The main concerns of pet parents typically arise with canned fish which are a super convenient and healthy option for pet parents to add omega-3 and vitamin D into their dog's diet.

What many pet parents do not realise is that salt offers more than just sodium in a dogs diet such as iodine and Chlorine (depending on the type of salt), both of which are often low and need a boost in homemade diets, so the addition of canned oily fish 2-3 times a week is typically not going to be an issue.

Dogs with Kidney disease will have to be mindful about the amount of salt in their diet but these dogs are generally under nutritional management with their Vet or a nutritional consultant. 

A normal homemade diet with normal amounts of salt generally isn't a concern for such patients, it's a high salt diet that will want to be avoided and given that commercial diets sit at around 1% salt and homemade diets sit under that (even with the inclusion of canned fish), it seems unlikely this will be a problem.

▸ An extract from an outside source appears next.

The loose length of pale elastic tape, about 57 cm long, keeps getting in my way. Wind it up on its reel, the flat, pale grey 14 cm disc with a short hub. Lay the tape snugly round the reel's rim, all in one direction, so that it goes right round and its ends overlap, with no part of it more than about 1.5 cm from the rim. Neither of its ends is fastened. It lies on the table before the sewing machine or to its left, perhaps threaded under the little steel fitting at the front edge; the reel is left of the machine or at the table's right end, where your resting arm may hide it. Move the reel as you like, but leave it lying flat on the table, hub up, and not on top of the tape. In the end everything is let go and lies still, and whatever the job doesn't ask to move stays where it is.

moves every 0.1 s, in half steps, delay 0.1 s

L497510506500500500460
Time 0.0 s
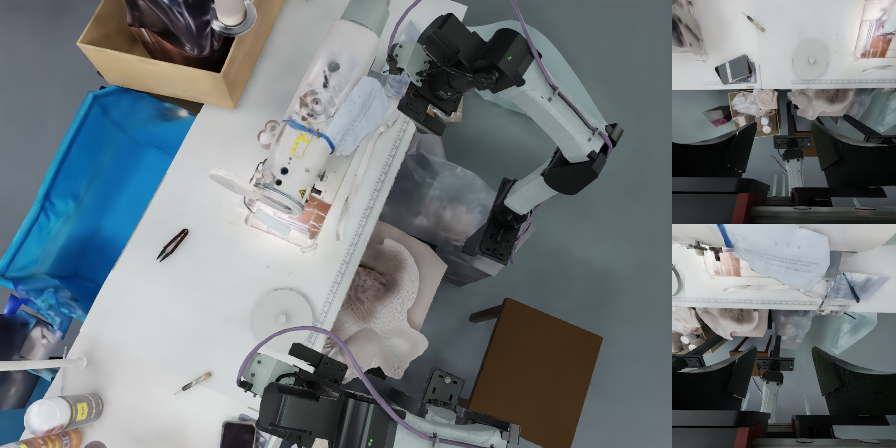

Whilst it's unlikely to be an issue to simply feed whatever is in the can, pet parents might like to choose the lowest sodium option from what is available as there is usually different brands to choose from.  In addition, there are options of "in springwater", "in tomato sauce", "in brine", "in olive oil", "in oil" and in "oil blend".

The healthiest options will be "in springwater" and "in olive oil".  In brine is ok but the pre-mentioned ones will be better options, you can always rinse the fish off to reduce salt content. 

"In tomato sauce" has a higher sugar and salt content BUT can be great to get sick dogs to eat.  "In oil" and "in oil blend" can be in low-quality inflammatory plant oils.